The Tribunal did not find the applicant to be a credible and truthful witness and has concluded that the decision under review should be affirmed. In reaching this conclusion, the Tribunal has had regard to various inconsistencies in his evidence throughout the process, the unpersuasive nature of some key aspects of his claims and other reasons detailed below.
“Conversion” to Shia Islam and donation of father’s land for a Shia school
As noted in the delegate’s decision, Pakistan’s constitution establishes Islam as the state religion, does not distinguish between Sunni and Shia Muslims and there are no legal barriers on “conversion” between Sunni and Shia sects. Shia mosques and places of worship, or imambargahs, are located throughout Pakistan, including most major cities and towns. Shias can pray in Sunni mosques and vice versa.[3]
[3] DFAT, DFAT Thematic Report: Shias in Pakistan, 15 January 2016.
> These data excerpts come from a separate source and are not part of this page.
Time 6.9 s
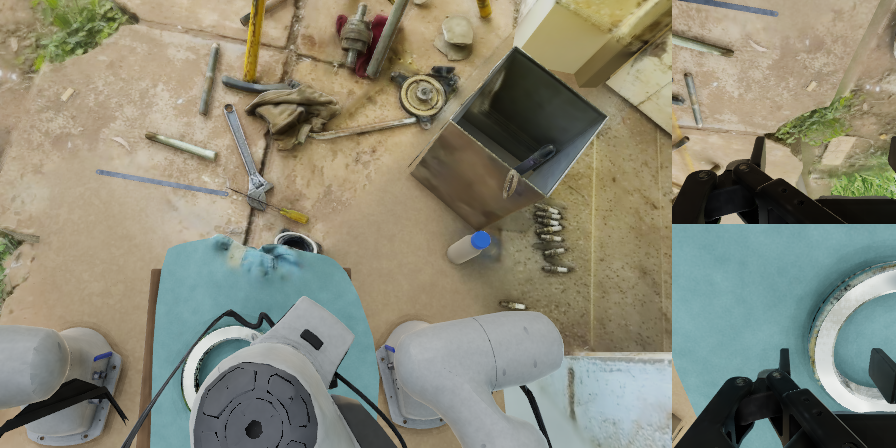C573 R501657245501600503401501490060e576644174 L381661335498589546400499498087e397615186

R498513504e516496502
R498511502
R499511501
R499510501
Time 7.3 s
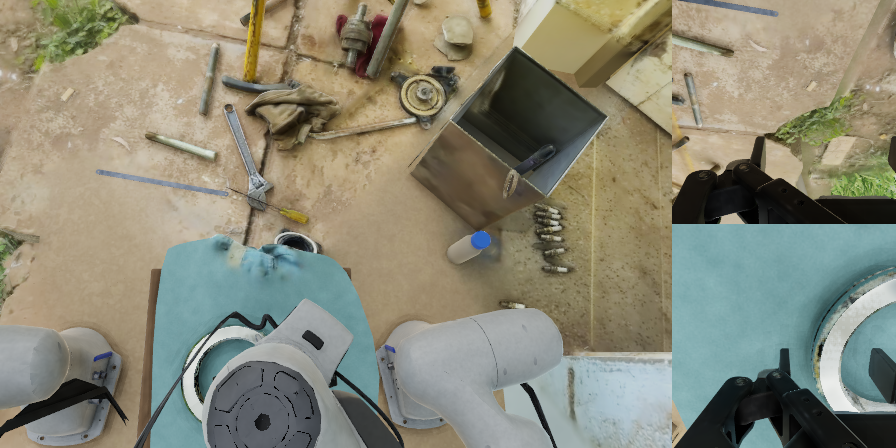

The Tribunal accepts that the applicant is a Shia Muslim, who may have come from a mixed Shia/Sunni family, which is not uncommon in Pakistan, and followed Sunni practice before adopting Shia beliefs, including reciting the Shia kalma, as he demonstrated at hearing. On the basis of the letter from [Organisation 1] of Australia, the Tribunal accepts that the applicant has been an active participant in the activities of this organisation (mainly relating to community work and religious activities). It accepts that he participated in 2018 Muharram activities several months after his hearing, as per photographs provided on 9 October 2018.
However, the Tribunal found the applicant’s evidence about his “conversion” over the course of his protection visa process contrived and inconsistent, including with country information. In his initial application the applicant simply stated that he “was accepted” into the Shia sect and provided a statement to this effect from [Mr A] of the local branch of the MWM Shia organisation. However, after his interview with the Department, the applicant introduced new evidence that he went through a “conversion ritual” and was formally accepted into the Shia sect in a “ceremony” performed by the imam of the local Shia mosque. In his statutory declaration of 21 June 2018 submitted to the Tribunal, the applicant claimed that a second Shia scholar also presided at the “conversion process” and submitted a witness statement from him to this effect, along with statements from two other witnesses.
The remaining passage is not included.